Upgrade the Hive Metastore Database

Required if you are upgrading from an earlier version of CDH 4 to CDH 4.2 or later.

  1. Make a backup copy of your Hive metastore database.
  2. Go to the Hive service.
  3. Select Actions > Stop and click Stop to confirm.
  4. Select Actions > Upgrade Hive Metastore Database Schema and click Upgrade Hive Metastore Database Schema to confirm.
  5. If you have multiple instances of Hive, perform the upgrade on each metastore database.

Upgrade the Oozie ShareLib

  1. Go to the Oozie service.
  2. Select Actions > Stop and click Stop to confirm.
  3. Select Actions > Install Oozie ShareLib and click Install Oozie ShareLib to confirm.
  4. When the command completes, click Close.

Upgrade Sqoop

  1. Go to the Sqoop service.
  2. Select Actions > Stop and click Stop to confirm.
  3. Select Actions > Upgrade Sqoop and click Upgrade Sqoop to confirm.
  4. When the command completes, click Close.

Restart the Services

  1. On the Home page, click to the right of the cluster name and select Restart.
  2. Click the Restart button in the confirmation pop-up that appears. The Command Details window shows the progress of starting services.

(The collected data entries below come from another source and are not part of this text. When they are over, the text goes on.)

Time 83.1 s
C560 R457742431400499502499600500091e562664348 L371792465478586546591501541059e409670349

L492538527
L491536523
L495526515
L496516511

Configure Cluster CDH Version for Package Installs

If you have installed CDH as a package, after an install or upgrade make sure that the cluster CDH version matches the package CDH version, using the procedure in Configuring the CDH Version for a Cluster in Managing Clusters with Cloudera Manager. If the cluster CDH version does not match the package CDH version, Cloudera Manager will incorrectly enable and disable service features based on the cluster's configured CDH version.

Deploy the New Client Configuration Files

  1. On the Home page, click to the right of the cluster name and select Deploy Client Configuration.
  2. Click the Deploy Client Configuration button in the confirmation pop-up that appears.